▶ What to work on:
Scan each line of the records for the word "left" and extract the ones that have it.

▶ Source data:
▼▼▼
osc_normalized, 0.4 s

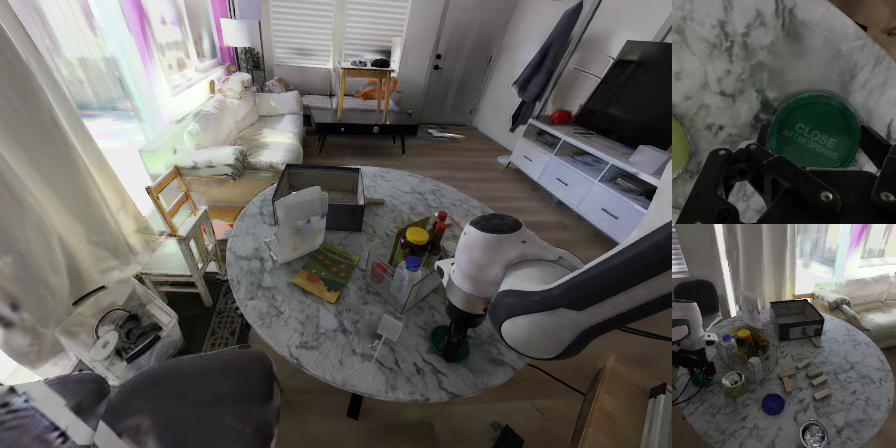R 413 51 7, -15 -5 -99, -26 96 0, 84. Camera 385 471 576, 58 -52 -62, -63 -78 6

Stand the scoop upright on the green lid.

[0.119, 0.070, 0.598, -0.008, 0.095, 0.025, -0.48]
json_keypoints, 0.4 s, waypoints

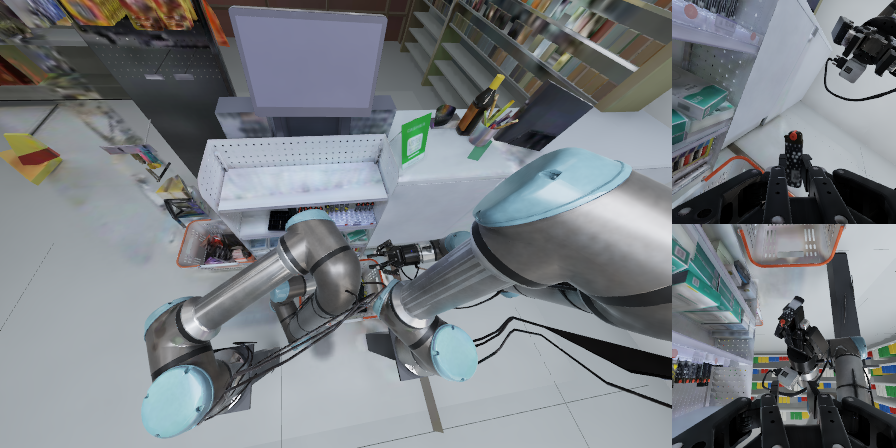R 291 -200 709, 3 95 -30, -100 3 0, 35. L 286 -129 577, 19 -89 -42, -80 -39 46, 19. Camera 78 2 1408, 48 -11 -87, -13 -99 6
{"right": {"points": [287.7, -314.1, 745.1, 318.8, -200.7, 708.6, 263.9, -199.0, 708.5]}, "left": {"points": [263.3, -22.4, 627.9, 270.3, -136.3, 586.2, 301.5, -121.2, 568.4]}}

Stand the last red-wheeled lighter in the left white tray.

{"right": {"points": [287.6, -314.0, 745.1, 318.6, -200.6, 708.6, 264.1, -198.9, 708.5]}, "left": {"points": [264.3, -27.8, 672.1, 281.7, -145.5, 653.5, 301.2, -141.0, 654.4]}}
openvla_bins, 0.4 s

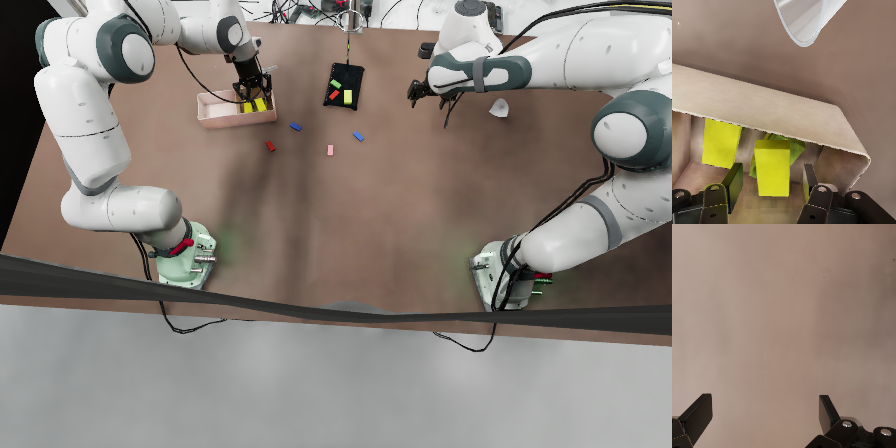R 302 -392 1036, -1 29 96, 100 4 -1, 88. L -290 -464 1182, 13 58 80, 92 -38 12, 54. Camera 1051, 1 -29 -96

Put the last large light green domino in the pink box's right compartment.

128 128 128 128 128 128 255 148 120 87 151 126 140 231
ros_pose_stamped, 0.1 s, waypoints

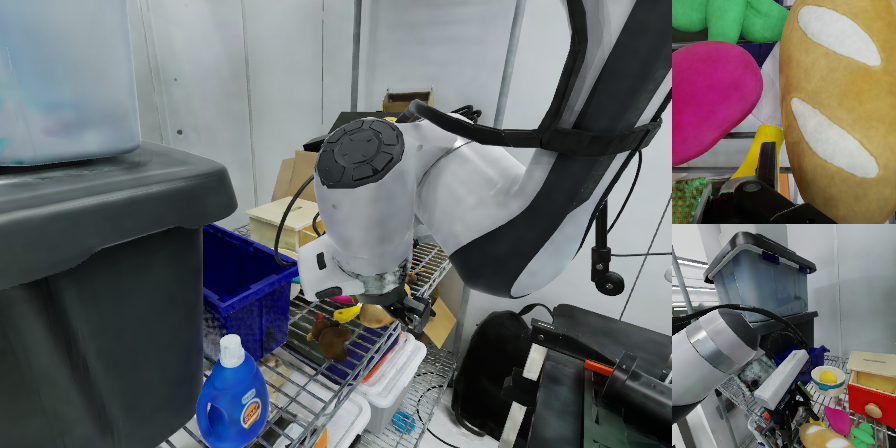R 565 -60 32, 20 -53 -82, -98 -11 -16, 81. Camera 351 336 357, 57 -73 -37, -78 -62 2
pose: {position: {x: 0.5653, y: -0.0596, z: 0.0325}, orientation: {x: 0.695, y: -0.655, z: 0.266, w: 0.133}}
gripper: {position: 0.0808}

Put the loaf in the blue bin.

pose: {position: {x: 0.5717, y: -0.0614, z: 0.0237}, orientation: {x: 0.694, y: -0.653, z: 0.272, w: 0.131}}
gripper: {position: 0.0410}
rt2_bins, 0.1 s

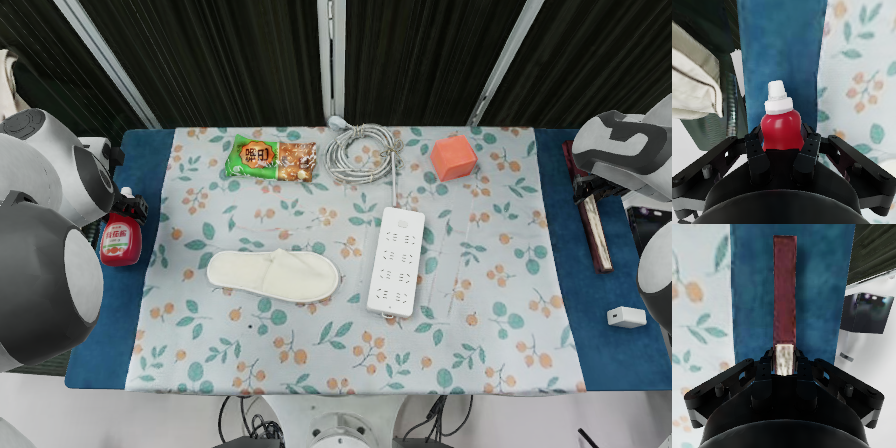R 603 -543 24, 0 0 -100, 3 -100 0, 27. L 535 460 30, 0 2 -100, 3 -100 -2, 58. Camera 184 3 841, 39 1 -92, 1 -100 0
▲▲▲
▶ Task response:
{"right": {"points": [287.7, -314.1, 745.1, 318.8, -200.7, 708.6, 263.9, -199.0, 708.5]}, "left": {"points": [263.3, -22.4, 627.9, 270.3, -136.3, 586.2, 301.5, -121.2, 568.4]}}
Stand the last red-wheeled lighter in the left white tray.
{"right": {"points": [287.6, -314.0, 745.1, 318.6, -200.6, 708.6, 264.1, -198.9, 708.5]}, "left": {"points": [264.3, -27.8, 672.1, 281.7, -145.5, 653.5, 301.2, -141.0, 654.4]}}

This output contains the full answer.